TikTok ne rémunère pas officiellement les créateurs de contenu enregistrés en Haïti.

Mais pour certains jeunes haïtiens, la plateforme est devenue bien plus qu’un simple réseau social.

Avec environ 2,8 millions d’utilisateurs en Haïti, le réseau social enregistré en Chine s’est imposé comme l’une des plateformes numériques les plus influentes du pays.

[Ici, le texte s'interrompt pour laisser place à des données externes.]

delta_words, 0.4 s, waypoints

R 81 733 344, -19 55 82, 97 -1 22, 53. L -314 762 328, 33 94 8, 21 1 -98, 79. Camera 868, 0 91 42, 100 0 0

Elle ouvre la porte à des contrats publicitaires, des collaborations avec des entreprises, des emplois et parfois même une relative indépendance financière, selon les témoignages de quatre « tiktokeurs ».

Ancienne employée de l’administration publique entre 2018 et 2024, Emmanuella Laguerre, résidant à Port-au-Prince, publiait d’abord des vidéos de type lifestyle sur Facebook avant de migrer vers TikTok à la fin de 2023.

Aujourd’hui, son compte TikTok rassemble environ 40 000 abonnés.

Elle y partage notamment des contenus de motivation, des vlogs et des récits inspirés de son quotidien.

En 2023, la jeune femme obtient un contrat de marketing avec le service de portefeuille électronique MonCash, développé par la compagnie de téléphone mobile Digicel et la Sogebank.

« Ils m’ont contactée grâce à ce qu’ils voyaient sur mon compte TikTok », confie-t-elle à AyiboPost.

Aujourd’hui, Laguerre occupe des fonctions de responsable marketing pour trois entreprises, tout en réalisant des vidéos promotionnelles pour différentes marques qu’elle publie sur ses réseaux sociaux.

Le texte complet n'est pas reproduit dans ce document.